L’ipotesi più suggestiva e finora l’unica supportata da conferme scientifiche e basi logiche  di fisiologia umana è invece quella che mette in relazione l’idrope con l’ormone antidiuretico (ADH, vasopressina, adiuretina). Nonostante la conferma, certa ormai da diversi anni (Beitz E. 1999 e numerose altre pubblicazioni) della presenza nell’orecchio interno di recettori specifici per l’ADH e di aquaporine, (canali proteici che modificherebbero la loro permeabilità in risposta all’interazione tra l’ADH ed i suoi recettori), e l’efficacia dimostrata da terapie specifiche che riducono indirettamente la produzione di ormone antidiuretico, l’esatto meccanismo che porterebbe all’idrope o all’insorgenza dei non è però ancora noto ed è probabile che questo risulti da più fattori associati quali ad esempio una ipersensensibilità all’azione dell’ADH e/o condizioni anatomiche favorenti, quali un ridotto riassorbimento a livello del sacco endolinfatico. Ormai accertato invece è il ruolo dello stress, come fattore favorente e di mantenimento o ricorrenza dei sintomi ed è certo che l’ormone antidiuretico è uno dei principali ormoni da stress del nostro organismo.

Una possibile spiegazione è che picchi non costanti di ADH (ormone sensibile soprattutto alla osmolarità plasmatica, ovvero alla carenza di liquidi, e allo stress, non solo psicogeno, ma anche di natura climatica o legata  ad altri fattori) determinerebbero una aumentata produzione a poussées di endolinfa nell’orecchio interno.  Quando la capacità di smaltimento e riassorbimento dell’eccesso dei liquidi si mantiene nella norma potrebbero comparire sintomi sporadici e occasionali, o  anche nessun sintomo, mentre la presenza di ostacoli al riassorbimento dei liquidi associati ad aumentata produzione potrebbero portare a disturbi più frequenti o duraturi o addirittura a disturbi stazionari.

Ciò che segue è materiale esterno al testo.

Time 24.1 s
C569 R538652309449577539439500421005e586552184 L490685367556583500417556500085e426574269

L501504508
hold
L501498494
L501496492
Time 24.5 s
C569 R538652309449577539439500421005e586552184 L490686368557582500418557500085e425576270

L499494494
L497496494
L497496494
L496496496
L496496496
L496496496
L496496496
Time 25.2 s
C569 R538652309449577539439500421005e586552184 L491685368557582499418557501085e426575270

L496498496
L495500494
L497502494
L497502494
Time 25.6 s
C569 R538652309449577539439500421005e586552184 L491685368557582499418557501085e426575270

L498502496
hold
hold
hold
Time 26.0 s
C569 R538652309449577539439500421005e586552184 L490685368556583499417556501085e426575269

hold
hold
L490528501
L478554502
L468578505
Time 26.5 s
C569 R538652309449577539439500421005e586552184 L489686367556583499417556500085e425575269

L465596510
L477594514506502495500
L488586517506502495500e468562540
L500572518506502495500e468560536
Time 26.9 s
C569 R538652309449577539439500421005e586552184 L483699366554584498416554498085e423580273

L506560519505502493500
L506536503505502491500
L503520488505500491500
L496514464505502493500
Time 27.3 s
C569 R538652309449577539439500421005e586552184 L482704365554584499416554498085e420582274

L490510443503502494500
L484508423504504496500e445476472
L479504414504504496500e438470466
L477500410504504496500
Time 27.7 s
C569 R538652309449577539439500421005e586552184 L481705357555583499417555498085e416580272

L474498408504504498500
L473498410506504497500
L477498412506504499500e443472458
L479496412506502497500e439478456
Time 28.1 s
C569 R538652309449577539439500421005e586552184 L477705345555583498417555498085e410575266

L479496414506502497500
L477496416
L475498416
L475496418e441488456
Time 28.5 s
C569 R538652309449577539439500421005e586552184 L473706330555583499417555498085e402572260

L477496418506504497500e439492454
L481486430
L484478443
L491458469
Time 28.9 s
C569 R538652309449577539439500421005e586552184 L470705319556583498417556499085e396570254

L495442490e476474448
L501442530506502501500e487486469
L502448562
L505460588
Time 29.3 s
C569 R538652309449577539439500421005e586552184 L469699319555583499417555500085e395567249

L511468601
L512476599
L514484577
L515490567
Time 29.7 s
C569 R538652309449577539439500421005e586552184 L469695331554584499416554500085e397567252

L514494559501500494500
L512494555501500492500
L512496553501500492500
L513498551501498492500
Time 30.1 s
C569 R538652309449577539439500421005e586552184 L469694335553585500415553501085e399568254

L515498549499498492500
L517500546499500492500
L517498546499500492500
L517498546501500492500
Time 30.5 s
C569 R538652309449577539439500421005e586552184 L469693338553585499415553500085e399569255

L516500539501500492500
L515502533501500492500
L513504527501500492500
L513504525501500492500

Sulla base di questa teoria sono stati ideati trattamenti contro l’idrope che prevedono l’inibizione del rilascio dell’ormone antidiuretico mediante iperidratazione con una assunzione giornaliera di liquidi superiori alle normali esigenze medie dell’organismo e neurofarmaci per bloccare l’azione dello stress sul rilascio dell’ormone. Il trattamento specifico da solo o in associazione con altri trattamenti, quali l’impiego di cortisonici in grado di regolare le aquaporine, o l’uso di diuretici osmotici (mannitolo) per via endovenosa associato a una notevole iperidratazione, o dieta alimentare per favorire la distribuzione della acqua libera e aumentare il carico idrico disponibile per bloccare l’ADH si è rivelato di notevole efficacia su un numero elevato di pazienti. Ma questa terapia anti-idrope diretta al controllo dell’ADH è attualmente proposta esclusivamente da un solo medico, autore del presente testo.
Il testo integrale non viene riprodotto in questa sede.